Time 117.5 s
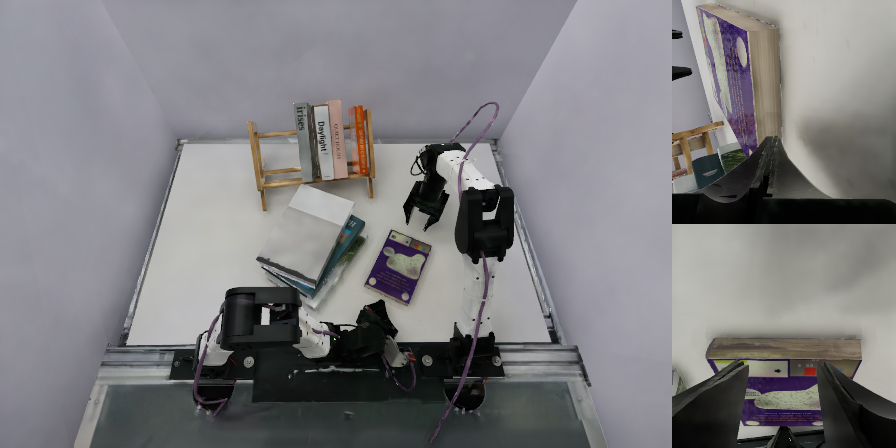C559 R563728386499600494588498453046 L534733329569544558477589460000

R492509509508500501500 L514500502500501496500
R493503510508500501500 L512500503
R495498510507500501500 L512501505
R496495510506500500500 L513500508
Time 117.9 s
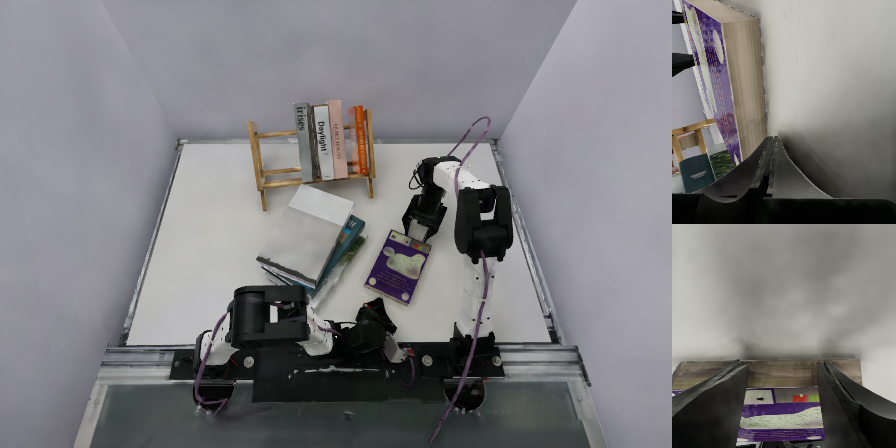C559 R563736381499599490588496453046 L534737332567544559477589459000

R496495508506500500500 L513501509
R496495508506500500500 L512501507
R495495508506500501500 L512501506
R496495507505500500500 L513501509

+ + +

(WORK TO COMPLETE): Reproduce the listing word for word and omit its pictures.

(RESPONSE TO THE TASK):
Time 117.5 s
C559 R563728386499600494588498453046 L534733329569544558477589460000

R492509509508500501500 L514500502500501496500
R493503510508500501500 L512500503
R495498510507500501500 L512501505
R496495510506500500500 L513500508
Time 117.9 s
C559 R563736381499599490588496453046 L534737332567544559477589459000

R496495508506500500500 L513501509
R496495508506500500500 L512501507
R495495508506500501500 L512501506
R496495507505500500500 L513501509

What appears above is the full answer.